Promoting Economic Mobility and Reducing the Wage and Income Gap
Promoting Economic Mobility and Reducing the Wage and Income Gap
The COVID-19 Pandemic has had an enormous impact on low-income Americans. According to a recent report from the Federal Reserve Board, thirty-nine percent of people working in February 2020 with a household income below $40,000, reported a job loss in March due to COVID-19. Further, racism and gender-based discrimination, dating back to the founding of our Nation, continue to make it difficult for minorities and women to secure well-paying jobs. Many feel trapped in poverty, receiving governmental assistance, and/or working multiple minimum wage or low-paying jobs that barely enable them to support their families.
The Nation’s mayors believe the economic security of their residents is essential to the future prosperity and stability of their cities. Unfortunately, the gap between high-income and low-income households continues to grow. Between 2008 and 2018, average inflation-adjusted income increased by 21 percent for the top 5 percent of households by income, while it grew only 1.1 percent for the bottom 20 percent. Mayors call for the President and Congress to:
- Increase the minimum wage and allow adjustments for inflation to enable workers to earn sufficient income to take care of themselves and their families without having to work multiple low-paying jobs.
- Support Universal Basic Income policies and funding to eliminate poverty and income inequality to help ensure sufficient earnings for low-income workers.

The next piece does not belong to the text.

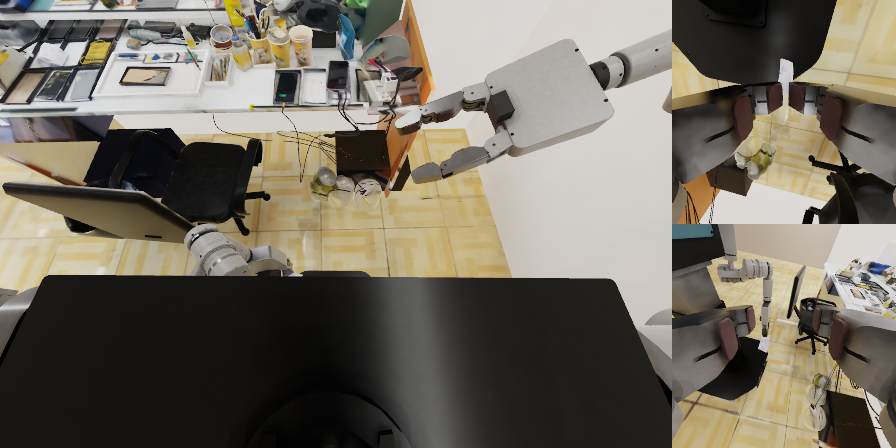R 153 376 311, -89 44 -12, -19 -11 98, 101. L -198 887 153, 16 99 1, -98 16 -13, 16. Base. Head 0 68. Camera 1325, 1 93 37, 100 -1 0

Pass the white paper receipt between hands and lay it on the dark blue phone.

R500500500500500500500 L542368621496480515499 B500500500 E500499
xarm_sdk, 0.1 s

- Pass legislation increasing the Earned Income Tax Credit for existing recipients, so that the tax code promotes economic fairness.
- Enact legislation to make permanent the Child Tax Credit to support working families.

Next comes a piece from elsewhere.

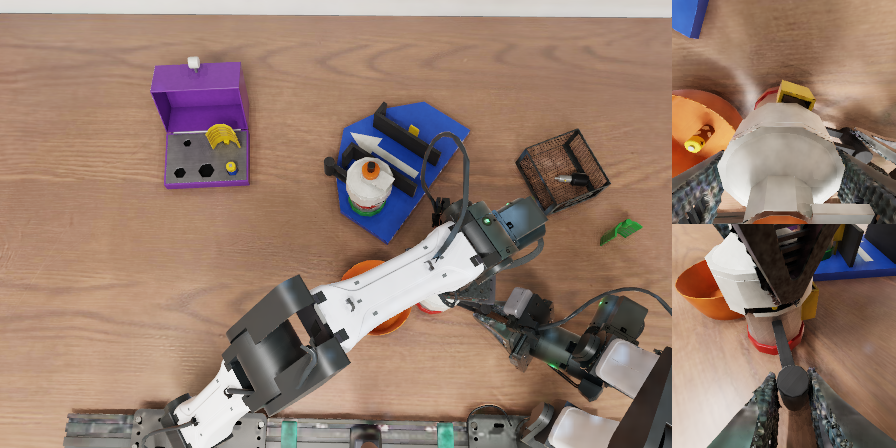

- Establish a national child savings account matching program or a “Baby Bonds” program to build financial wealth for low- and moderate-income families.
- Increase funding for financial education programs.

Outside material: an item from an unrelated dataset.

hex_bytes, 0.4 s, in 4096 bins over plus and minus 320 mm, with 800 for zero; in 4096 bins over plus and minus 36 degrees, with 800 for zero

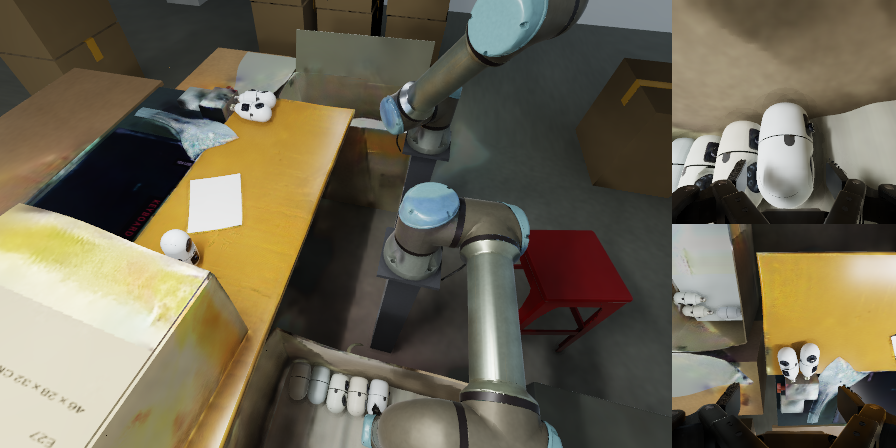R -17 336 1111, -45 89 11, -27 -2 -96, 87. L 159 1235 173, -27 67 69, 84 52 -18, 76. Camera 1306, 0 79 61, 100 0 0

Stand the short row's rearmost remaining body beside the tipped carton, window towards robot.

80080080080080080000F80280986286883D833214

- Cities are urged to review their fines and fees to assess the impact on low and moderate-income individuals and families; eliminate punitive fines and fees; and work with appropriate state and local authorities to restore drivers licenses (if they are suspended for failure to pay certain fines and fees), where appropriate, to individuals in order to encourage entry into the job market.
- Reduce student debt through a mixture of scholarship, repayment, and debt forgiveness
programs, so that more young adults can start their professional lives without an impossible financial burden. - Provide incentives to increase homeownership by increasing assistance for down payment and closing costs through increased funding of the Community Development Block Grant program.